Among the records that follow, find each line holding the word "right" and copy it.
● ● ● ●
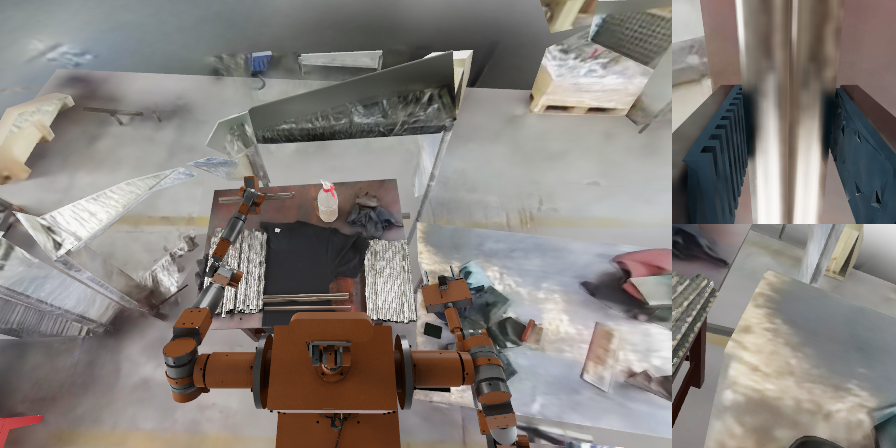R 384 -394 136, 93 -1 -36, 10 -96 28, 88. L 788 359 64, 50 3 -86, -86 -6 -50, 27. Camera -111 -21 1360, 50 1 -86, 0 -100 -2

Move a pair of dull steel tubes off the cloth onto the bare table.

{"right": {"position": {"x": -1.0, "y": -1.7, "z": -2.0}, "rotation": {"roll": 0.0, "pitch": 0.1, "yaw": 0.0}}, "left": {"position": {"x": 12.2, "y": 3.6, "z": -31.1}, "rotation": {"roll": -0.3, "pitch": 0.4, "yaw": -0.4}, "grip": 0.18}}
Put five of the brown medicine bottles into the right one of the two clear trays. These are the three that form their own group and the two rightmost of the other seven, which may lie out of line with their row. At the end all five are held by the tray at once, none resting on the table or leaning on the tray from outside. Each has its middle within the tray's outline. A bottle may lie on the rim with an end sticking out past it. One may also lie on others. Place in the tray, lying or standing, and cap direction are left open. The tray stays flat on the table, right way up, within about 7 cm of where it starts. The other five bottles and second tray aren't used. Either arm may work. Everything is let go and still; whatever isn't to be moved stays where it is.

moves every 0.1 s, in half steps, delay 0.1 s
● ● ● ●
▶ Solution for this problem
{"right": {"position": {"x": -1.0, "y": -1.7, "z": -2.0}, "rotation": {"roll": 0.0, "pitch": 0.1, "yaw": 0.0}}, "left": {"position": {"x": 12.2, "y": 3.6, "z": -31.1}, "rotation": {"roll": -0.3, "pitch": 0.4, "yaw": -0.4}, "grip": 0.18}}
Put five of the brown medicine bottles into the right one of the two clear trays. These are the three that form their own group and the two rightmost of the other seven, which may lie out of line with their row. At the end all five are held by the tray at once, none resting on the table or leaning on the tray from outside. Each has its middle within the tray's outline. A bottle may lie on the rim with an end sticking out past it. One may also lie on others. Place in the tray, lying or standing, and cap direction are left open. The tray stays flat on the table, right way up, within about 7 cm of where it starts. The other five bottles and second tray aren't used. Either arm may work. Everything is let go and still; whatever isn't to be moved stays where it is.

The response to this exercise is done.